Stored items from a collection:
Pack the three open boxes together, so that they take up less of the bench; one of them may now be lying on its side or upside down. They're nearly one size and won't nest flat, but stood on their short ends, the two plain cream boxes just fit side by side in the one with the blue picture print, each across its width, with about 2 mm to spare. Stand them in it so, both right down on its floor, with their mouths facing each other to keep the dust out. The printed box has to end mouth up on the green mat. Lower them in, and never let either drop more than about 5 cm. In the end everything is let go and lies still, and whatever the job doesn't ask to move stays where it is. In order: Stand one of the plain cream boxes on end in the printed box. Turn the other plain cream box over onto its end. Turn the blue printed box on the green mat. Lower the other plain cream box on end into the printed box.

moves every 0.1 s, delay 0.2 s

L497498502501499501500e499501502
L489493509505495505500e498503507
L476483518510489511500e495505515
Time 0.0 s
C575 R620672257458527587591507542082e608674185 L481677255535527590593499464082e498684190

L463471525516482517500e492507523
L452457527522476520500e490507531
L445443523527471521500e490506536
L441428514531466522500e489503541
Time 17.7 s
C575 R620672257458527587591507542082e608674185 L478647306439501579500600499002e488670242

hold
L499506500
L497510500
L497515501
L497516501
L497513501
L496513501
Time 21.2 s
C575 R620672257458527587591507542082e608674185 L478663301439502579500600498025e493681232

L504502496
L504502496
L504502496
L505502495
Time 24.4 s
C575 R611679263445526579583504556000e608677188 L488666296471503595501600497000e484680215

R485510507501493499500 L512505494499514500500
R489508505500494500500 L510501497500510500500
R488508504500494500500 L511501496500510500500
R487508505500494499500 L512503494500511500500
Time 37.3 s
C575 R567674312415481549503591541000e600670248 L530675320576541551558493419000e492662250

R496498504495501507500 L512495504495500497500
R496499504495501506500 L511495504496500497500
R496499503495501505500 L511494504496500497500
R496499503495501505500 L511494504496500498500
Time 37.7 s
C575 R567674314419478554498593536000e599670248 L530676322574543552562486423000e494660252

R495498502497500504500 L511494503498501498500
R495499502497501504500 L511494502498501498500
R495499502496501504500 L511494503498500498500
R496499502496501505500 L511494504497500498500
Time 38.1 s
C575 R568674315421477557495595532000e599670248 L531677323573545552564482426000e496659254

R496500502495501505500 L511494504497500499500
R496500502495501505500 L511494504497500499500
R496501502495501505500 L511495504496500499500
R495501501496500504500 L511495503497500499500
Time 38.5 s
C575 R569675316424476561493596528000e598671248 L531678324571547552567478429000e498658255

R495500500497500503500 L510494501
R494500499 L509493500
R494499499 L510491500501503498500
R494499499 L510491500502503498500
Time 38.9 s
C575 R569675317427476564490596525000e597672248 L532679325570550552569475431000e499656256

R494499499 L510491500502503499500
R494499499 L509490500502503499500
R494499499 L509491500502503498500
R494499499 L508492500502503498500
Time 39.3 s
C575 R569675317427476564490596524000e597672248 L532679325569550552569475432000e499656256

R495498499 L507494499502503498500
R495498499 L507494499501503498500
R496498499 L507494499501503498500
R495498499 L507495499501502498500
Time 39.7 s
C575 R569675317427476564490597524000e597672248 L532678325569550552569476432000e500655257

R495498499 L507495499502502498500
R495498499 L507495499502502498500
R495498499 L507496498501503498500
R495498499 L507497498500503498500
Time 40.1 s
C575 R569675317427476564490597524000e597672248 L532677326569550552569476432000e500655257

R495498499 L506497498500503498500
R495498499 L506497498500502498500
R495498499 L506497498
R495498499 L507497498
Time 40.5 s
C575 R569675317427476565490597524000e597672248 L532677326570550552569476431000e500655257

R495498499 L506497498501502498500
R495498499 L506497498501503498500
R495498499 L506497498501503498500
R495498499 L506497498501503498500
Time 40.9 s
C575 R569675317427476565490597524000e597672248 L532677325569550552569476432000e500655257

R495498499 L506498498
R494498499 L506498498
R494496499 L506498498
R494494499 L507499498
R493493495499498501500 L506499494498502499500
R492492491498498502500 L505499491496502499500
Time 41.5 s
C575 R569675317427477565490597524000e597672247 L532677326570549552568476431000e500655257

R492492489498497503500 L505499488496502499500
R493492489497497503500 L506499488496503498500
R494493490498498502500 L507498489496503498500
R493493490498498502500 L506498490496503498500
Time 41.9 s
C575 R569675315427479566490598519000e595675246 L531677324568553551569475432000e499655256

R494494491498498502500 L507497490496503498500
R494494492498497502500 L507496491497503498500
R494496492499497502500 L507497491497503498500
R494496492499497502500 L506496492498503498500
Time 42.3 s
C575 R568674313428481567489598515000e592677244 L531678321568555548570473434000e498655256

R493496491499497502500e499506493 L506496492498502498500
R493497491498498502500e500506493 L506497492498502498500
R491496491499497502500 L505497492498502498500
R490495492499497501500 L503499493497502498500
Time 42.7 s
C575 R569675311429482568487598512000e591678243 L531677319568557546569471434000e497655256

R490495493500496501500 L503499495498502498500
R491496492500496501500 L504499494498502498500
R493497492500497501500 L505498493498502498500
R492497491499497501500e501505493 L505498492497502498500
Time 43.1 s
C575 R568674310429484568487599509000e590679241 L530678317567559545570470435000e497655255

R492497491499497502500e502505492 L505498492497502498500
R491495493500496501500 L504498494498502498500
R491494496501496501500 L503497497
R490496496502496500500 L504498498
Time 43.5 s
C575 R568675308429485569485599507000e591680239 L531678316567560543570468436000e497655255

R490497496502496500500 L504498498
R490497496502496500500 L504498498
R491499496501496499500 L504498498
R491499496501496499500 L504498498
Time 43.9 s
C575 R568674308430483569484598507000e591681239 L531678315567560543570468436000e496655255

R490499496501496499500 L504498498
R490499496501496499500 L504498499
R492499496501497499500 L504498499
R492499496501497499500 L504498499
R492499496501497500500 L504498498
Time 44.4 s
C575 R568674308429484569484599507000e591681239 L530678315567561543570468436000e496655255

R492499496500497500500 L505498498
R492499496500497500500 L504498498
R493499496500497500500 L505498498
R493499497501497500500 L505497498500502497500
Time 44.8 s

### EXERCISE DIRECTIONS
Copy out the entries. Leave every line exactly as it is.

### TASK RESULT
Pack the three open boxes together, so that they take up less of the bench; one of them may now be lying on its side or upside down. They're nearly one size and won't nest flat, but stood on their short ends, the two plain cream boxes just fit side by side in the one with the blue picture print, each across its width, with about 2 mm to spare. Stand them in it so, both right down on its floor, with their mouths facing each other to keep the dust out. The printed box has to end mouth up on the green mat. Lower them in, and never let either drop more than about 5 cm. In the end everything is let go and lies still, and whatever the job doesn't ask to move stays where it is. In order: Stand one of the plain cream boxes on end in the printed box. Turn the other plain cream box over onto its end. Turn the blue printed box on the green mat. Lower the other plain cream box on end into the printed box.

moves every 0.1 s, delay 0.2 s

L497498502501499501500e499501502
L489493509505495505500e498503507
L476483518510489511500e495505515
Time 0.0 s
C575 R620672257458527587591507542082e608674185 L481677255535527590593499464082e498684190

L463471525516482517500e492507523
L452457527522476520500e490507531
L445443523527471521500e490506536
L441428514531466522500e489503541
Time 17.7 s
C575 R620672257458527587591507542082e608674185 L478647306439501579500600499002e488670242

hold
L499506500
L497510500
L497515501
L497516501
L497513501
L496513501
Time 21.2 s
C575 R620672257458527587591507542082e608674185 L478663301439502579500600498025e493681232

L504502496
L504502496
L504502496
L505502495
Time 24.4 s
C575 R611679263445526579583504556000e608677188 L488666296471503595501600497000e484680215

R485510507501493499500 L512505494499514500500
R489508505500494500500 L510501497500510500500
R488508504500494500500 L511501496500510500500
R487508505500494499500 L512503494500511500500
Time 37.3 s
C575 R567674312415481549503591541000e600670248 L530675320576541551558493419000e492662250

R496498504495501507500 L512495504495500497500
R496499504495501506500 L511495504496500497500
R496499503495501505500 L511494504496500497500
R496499503495501505500 L511494504496500498500
Time 37.7 s
C575 R567674314419478554498593536000e599670248 L530676322574543552562486423000e494660252

R495498502497500504500 L511494503498501498500
R495499502497501504500 L511494502498501498500
R495499502496501504500 L511494503498500498500
R496499502496501505500 L511494504497500498500
Time 38.1 s
C575 R568674315421477557495595532000e599670248 L531677323573545552564482426000e496659254

R496500502495501505500 L511494504497500499500
R496500502495501505500 L511494504497500499500
R496501502495501505500 L511495504496500499500
R495501501496500504500 L511495503497500499500
Time 38.5 s
C575 R569675316424476561493596528000e598671248 L531678324571547552567478429000e498658255

R495500500497500503500 L510494501
R494500499 L509493500
R494499499 L510491500501503498500
R494499499 L510491500502503498500
Time 38.9 s
C575 R569675317427476564490596525000e597672248 L532679325570550552569475431000e499656256

R494499499 L510491500502503499500
R494499499 L509490500502503499500
R494499499 L509491500502503498500
R494499499 L508492500502503498500
Time 39.3 s
C575 R569675317427476564490596524000e597672248 L532679325569550552569475432000e499656256

R495498499 L507494499502503498500
R495498499 L507494499501503498500
R496498499 L507494499501503498500
R495498499 L507495499501502498500
Time 39.7 s
C575 R569675317427476564490597524000e597672248 L532678325569550552569476432000e500655257

R495498499 L507495499502502498500
R495498499 L507495499502502498500
R495498499 L507496498501503498500
R495498499 L507497498500503498500
Time 40.1 s
C575 R569675317427476564490597524000e597672248 L532677326569550552569476432000e500655257

R495498499 L506497498500503498500
R495498499 L506497498500502498500
R495498499 L506497498
R495498499 L507497498
Time 40.5 s
C575 R569675317427476565490597524000e597672248 L532677326570550552569476431000e500655257

R495498499 L506497498501502498500
R495498499 L506497498501503498500
R495498499 L506497498501503498500
R495498499 L506497498501503498500
Time 40.9 s
C575 R569675317427476565490597524000e597672248 L532677325569550552569476432000e500655257

R495498499 L506498498
R494498499 L506498498
R494496499 L506498498
R494494499 L507499498
R493493495499498501500 L506499494498502499500
R492492491498498502500 L505499491496502499500
Time 41.5 s
C575 R569675317427477565490597524000e597672247 L532677326570549552568476431000e500655257

R492492489498497503500 L505499488496502499500
R493492489497497503500 L506499488496503498500
R494493490498498502500 L507498489496503498500
R493493490498498502500 L506498490496503498500
Time 41.9 s
C575 R569675315427479566490598519000e595675246 L531677324568553551569475432000e499655256

R494494491498498502500 L507497490496503498500
R494494492498497502500 L507496491497503498500
R494496492499497502500 L507497491497503498500
R494496492499497502500 L506496492498503498500
Time 42.3 s
C575 R568674313428481567489598515000e592677244 L531678321568555548570473434000e498655256

R493496491499497502500e499506493 L506496492498502498500
R493497491498498502500e500506493 L506497492498502498500
R491496491499497502500 L505497492498502498500
R490495492499497501500 L503499493497502498500
Time 42.7 s
C575 R569675311429482568487598512000e591678243 L531677319568557546569471434000e497655256

R490495493500496501500 L503499495498502498500
R491496492500496501500 L504499494498502498500
R493497492500497501500 L505498493498502498500
R492497491499497501500e501505493 L505498492497502498500
Time 43.1 s
C575 R568674310429484568487599509000e590679241 L530678317567559545570470435000e497655255

R492497491499497502500e502505492 L505498492497502498500
R491495493500496501500 L504498494498502498500
R491494496501496501500 L503497497
R490496496502496500500 L504498498
Time 43.5 s
C575 R568675308429485569485599507000e591680239 L531678316567560543570468436000e497655255

R490497496502496500500 L504498498
R490497496502496500500 L504498498
R491499496501496499500 L504498498
R491499496501496499500 L504498498
Time 43.9 s
C575 R568674308430483569484598507000e591681239 L531678315567560543570468436000e496655255

R490499496501496499500 L504498498
R490499496501496499500 L504498499
R492499496501497499500 L504498499
R492499496501497499500 L504498499
R492499496501497500500 L504498498
Time 44.4 s
C575 R568674308429484569484599507000e591681239 L530678315567561543570468436000e496655255

R492499496500497500500 L505498498
R492499496500497500500 L504498498
R493499496500497500500 L505498498
R493499497501497500500 L505497498500502497500
Time 44.8 s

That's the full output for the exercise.